Collaboration and chosen family in Peter Tully’s practice
With a focus on the powerful influence travelling can have on artists, TARA GOUTTMAN reflects on PETER TULLY and the idea of chosen family and its intrinsic importance for queer identity.
‘[The group] were scholarly and thorough, and they had a whale of a time while they dissected ideas and the patterns of garments’1
The people we surround ourselves with say a lot about us: who we are, what we believe in, what we stand for and what inspires us. Peter Tully, artist and artistic director of the Sydney Mardi Gras from 1982 until 1986, surrounded himself with like-minded people who encouraged one another to seize each day and live unapologetically during a time when gay and feminist movements were gaining serious momentum. His chosen family—designer Linda Jackson, photographer and Jackson’s partner at the time Fran Moore, artist David McDiarmid, designer Jenny Kee and photographer William Yang—all dipped and weaved in the wider circles of fashion, politics, art and design.
The impact of Jackson on Tully’s artistic practice and personal life is particularly significant. In 1970 he accompanied Jackson and Moore to Lae in Papua New Guinea where they resided for a year. Tully eventually split off from the pair, teaching English in Paris and taking short trips to Western Europe to destinations like Spain and the Netherlands.

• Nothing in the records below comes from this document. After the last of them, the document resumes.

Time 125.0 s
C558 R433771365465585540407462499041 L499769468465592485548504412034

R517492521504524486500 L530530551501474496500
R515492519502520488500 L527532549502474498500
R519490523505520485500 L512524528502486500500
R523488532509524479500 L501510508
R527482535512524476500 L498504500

In the 1980s, Paris was a significant historical and cultural hub — home to expansive museums and gallery collections that far surpassed the content publicly available in Australia. The Oceanic and African objects in Paris collections captivated and intrigued Tully, so much so that before reuniting with Moore and Jackson in 1973 to return to Australia, he travelled the long way, through Sudan, Ethiopia, India, Egypt and Kenya. It was during these extensive travels that Tully was exposed to different methods and artmaking practices that were unfamiliar to most Australian artists.
His work Tony’s vest 1987 shows some of the found objects and pendants that he collected during his travels including feathers, shells, teeth, pop-culture pins and decorated buttons. Tully’s time in Sudan and the use of non-precious materials in jewellery making deeply resonated with him. In Tony’s vest he applies his observations, combining modern souvenirs of New York City and Australia with African talismanic adornments and ideas. Here, Tully emphasises his own gay ‘tribe’. He highlights the ties he felt to communities across the globe and the celebratory queer space that he helped create within Australian fashion. By forging playful, creative and vibrant parallels between these groups—each existing on opposite sides of the world—Tully’s sartorial artistic manner celebrates non-exclusive notions of art, fashion and political identity.

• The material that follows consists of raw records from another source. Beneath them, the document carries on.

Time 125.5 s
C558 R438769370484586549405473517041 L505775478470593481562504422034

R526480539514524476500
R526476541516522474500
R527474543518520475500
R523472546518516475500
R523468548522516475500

These overseas influences also reveal themselves in the collaborations Tully shared with his chosen family. In 1975, Kee and Jackson’s annual Flamingo Follies fashion parade for their brand Flamingo Park Frock Salon demonstrated an ambitious collection of collaborations between the group. Kee and Jackson made all the outfits for the parades, then Tully would make jewellery inspired by the outfits to accompany them. McDiamird would sometimes hand paint the fabrics Kee and Jackson would use, while Yang would document the events through photography. This is how the collaborative element came to life among the group, and it was not simply restricted to Flamingo Follie events. Wearable pieces by both Tully and McDiarmid were championed by the brand’s founders and sold at the store's location in the Strand Arcade, Sydney. Many of these accessories survive, such as Tully’s Uluru brooch 1980, a stylised map made from fluorescent plastic that recognises Uluru as the heart of Australia.

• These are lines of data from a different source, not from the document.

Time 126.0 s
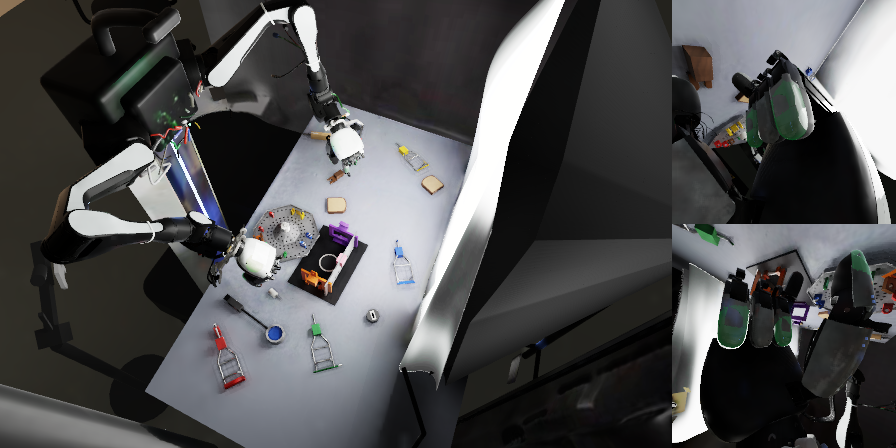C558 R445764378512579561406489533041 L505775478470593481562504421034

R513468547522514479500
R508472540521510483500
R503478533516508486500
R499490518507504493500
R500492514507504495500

It is difficult to discuss Tully and Jackson without mentioning the wider friendship group that was an important catalyst for their artistic creation, exchange and collaboration. This concept of chosen family remains an essential aspect of many queer lives today. These bonds are often a transformative, liberating and healing aspect of queer identity. They demonstrate an all-encompassing level of mutual love, encouragement and support that individuals may not receive in their obligated familial relationships.
The group, while using cheap, inconspicuous and easily accessible materials, brushed away conformist traditions and cultural norms, becoming figureheads of the Australian sexual revolution and gay liberation cultural politics. It was through his chosen family's support, companionship and collaborative creative endeavours that Tully was able to leave such a significant imprint in Australian queer politics and art historical understandings.
- Judith Pugh, ‘An era that changed us’, Artist Profile, 2017, https://artistprofile.com.au/an-era-that-changed-us/
This story is part of the 2024 Young Writers Digital Residency.